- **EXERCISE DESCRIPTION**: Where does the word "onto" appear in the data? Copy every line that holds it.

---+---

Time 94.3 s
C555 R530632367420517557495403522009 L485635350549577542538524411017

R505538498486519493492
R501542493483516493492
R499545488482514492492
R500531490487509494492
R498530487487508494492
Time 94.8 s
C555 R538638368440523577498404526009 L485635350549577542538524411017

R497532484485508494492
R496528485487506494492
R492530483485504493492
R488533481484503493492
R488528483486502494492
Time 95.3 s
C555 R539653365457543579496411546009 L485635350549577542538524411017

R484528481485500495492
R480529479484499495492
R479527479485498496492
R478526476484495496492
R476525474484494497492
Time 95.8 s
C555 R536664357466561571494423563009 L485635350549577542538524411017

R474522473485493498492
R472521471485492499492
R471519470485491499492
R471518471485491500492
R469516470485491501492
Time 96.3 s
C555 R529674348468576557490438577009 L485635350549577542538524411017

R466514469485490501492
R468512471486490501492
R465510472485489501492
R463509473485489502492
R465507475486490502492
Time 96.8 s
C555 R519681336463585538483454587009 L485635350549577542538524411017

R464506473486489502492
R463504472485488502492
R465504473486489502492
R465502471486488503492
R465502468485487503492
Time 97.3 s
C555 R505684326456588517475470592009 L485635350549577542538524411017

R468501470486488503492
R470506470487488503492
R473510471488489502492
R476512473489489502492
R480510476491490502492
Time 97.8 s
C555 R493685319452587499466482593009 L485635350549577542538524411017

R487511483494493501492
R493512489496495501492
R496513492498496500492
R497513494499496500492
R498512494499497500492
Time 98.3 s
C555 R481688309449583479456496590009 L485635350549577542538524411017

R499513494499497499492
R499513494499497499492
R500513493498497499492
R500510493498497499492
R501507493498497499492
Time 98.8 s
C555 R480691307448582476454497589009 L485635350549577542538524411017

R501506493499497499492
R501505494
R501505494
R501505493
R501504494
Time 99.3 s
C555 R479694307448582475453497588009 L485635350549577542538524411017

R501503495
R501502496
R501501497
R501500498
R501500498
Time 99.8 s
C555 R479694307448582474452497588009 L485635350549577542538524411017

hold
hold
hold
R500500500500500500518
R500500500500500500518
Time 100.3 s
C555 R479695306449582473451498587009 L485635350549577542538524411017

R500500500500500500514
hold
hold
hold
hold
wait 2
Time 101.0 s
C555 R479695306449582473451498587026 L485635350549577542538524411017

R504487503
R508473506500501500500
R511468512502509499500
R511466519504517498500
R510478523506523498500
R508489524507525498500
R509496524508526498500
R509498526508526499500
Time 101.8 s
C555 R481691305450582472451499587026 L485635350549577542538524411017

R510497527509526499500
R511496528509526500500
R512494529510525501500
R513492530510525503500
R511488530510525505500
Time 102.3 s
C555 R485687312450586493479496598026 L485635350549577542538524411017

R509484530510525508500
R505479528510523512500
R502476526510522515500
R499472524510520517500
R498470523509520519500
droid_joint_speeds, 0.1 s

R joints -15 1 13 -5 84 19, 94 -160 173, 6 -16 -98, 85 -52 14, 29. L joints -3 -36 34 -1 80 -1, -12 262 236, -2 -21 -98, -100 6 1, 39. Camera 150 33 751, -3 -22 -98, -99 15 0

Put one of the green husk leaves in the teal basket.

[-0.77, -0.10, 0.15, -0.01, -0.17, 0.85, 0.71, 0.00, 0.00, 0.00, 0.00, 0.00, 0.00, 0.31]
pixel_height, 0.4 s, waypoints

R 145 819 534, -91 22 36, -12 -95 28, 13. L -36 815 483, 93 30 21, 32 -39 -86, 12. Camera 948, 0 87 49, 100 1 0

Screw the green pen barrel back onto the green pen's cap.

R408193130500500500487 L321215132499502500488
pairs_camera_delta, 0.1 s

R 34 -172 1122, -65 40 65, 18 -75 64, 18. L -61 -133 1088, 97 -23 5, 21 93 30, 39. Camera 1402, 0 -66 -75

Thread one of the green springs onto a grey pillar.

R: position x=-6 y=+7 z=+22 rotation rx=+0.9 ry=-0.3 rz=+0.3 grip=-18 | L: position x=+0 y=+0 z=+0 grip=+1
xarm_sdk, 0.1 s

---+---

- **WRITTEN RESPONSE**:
Screw the green pen barrel back onto the green pen's cap.
Thread one of the green springs onto a grey pillar.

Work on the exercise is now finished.